The mediator will encourage you to consult with your accountant before you decide how to divide your assets so that you and your spouse can consider future tax liabilities and other concerns.

A is for Alimony/Spousal Support – If you and your spouse agree to an alimony provision in your agreement you will also need negotiate if this alimony will be modifiable or non-modifiable and how it will be structured – as a temporary, lump sum, bridge-the-gap, rehabilitative, durational, or permanent periodic payment.

You and your spouse may decide that one of you will pay the other alimony. Alimony payments may be temporary, permanent, or in a lump sum. When discussing this issue the mediator may ask you to consider the needs of the spouse requesting the alimony as well as the ability of the other spouse to pay the alimony. Additionally, you will want to consider things like the standard of living established during your marriage, the length of your marriage, the contributions each of you made to the marriage, your ages, your physical and emotional conditions, and your financial resources.

You may decide on a lump sum, temporary, “bridge-the-gap,” durational, permanent, or rehabilitative alimony plan. You and your spouse will want to consider what circumstances would warrant a change in the plan.

The mediator may encourage you to consult with other professionals before making any decisions about alimony. Alimony payments may be modifiable later on so deciding to pay or receive alimony can have long-term consequences. Additionally, the IRS has rules and regulations that determine whether alimony is tax deductible or taxable so you should consult with your accountant before deciding what to do.

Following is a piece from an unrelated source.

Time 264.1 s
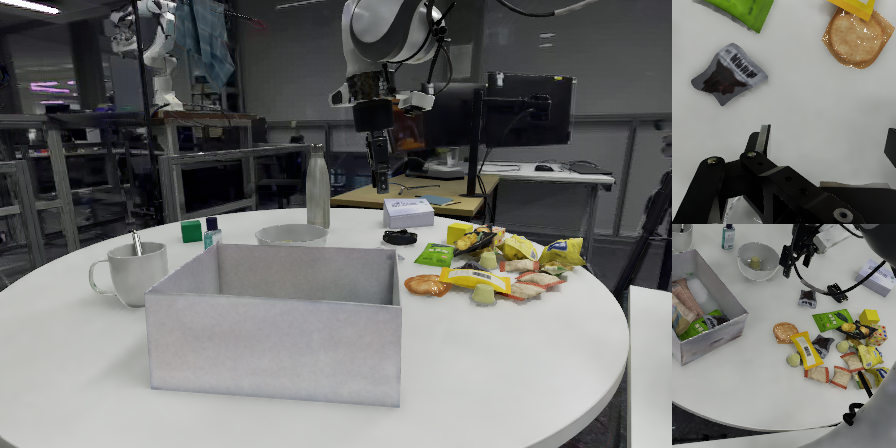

C is for Child Support – Child support is calculated using a prescribed formula based on your net incomes and the number of overnights the children spend with each of you.

Your mediator will calculate child support for you using your incomes, the cost of each parent’s health insurance, the cost of your children’s health insurance, the cost of work related child-care, and the number of nights that your children will spend with each parent.

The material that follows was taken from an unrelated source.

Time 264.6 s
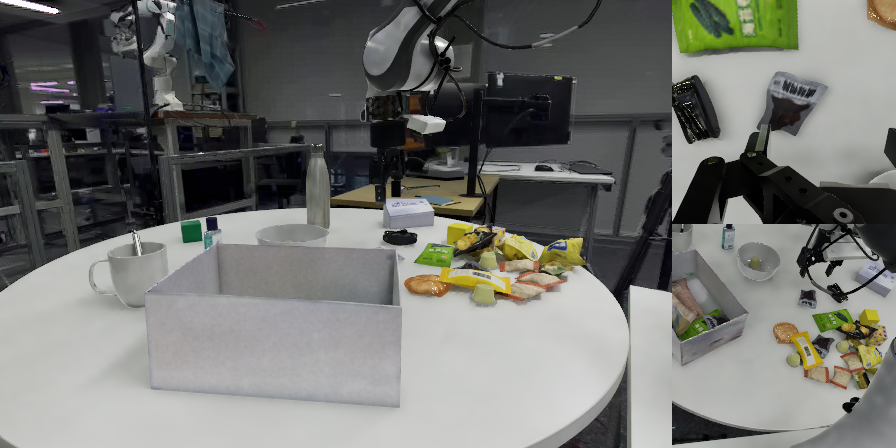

Child support is based on the parents’ net income. For purposes of child support, net income is calculated by subtracting the following from the parents’ gross incomes:

· Federal, FICA and Medicare taxes
· mandatory retirement and union dues

·health insurance coverage – for the parent only

· alimony payments; and court ordered child support from prior cases.

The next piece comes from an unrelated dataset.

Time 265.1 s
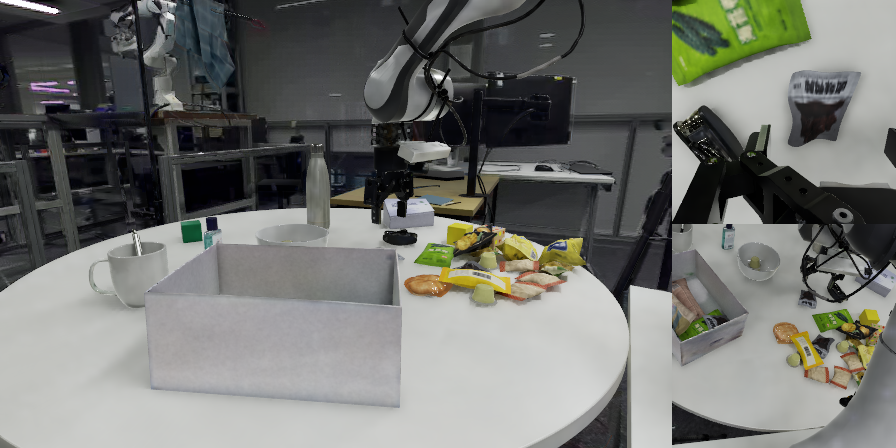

The parents’ combined net incomes and each parent’s percentage share of that income is then calculated. The child support guideline chart provides the minimum amount of child support, using the parent’s combined net monthly income and number of children in the family. Then child support is calculated based on the number of overnights the child spends with each parent.

The calculation of child support is outlined in Florida Statutes 61.30. http://www.flsenate.gov/Statutes/index.cfm?App_mode=Display_Statute&URL=Ch0061/ch0061.htm. Scroll down to 61.30.

E is for Everything Else – You will be able to include anything else that you and your spouse agree is relevant in this section of your agreement. This may include something related to the dependency exemption for your children, legal expenses, the purchase of life insurance, or visits with the family dog.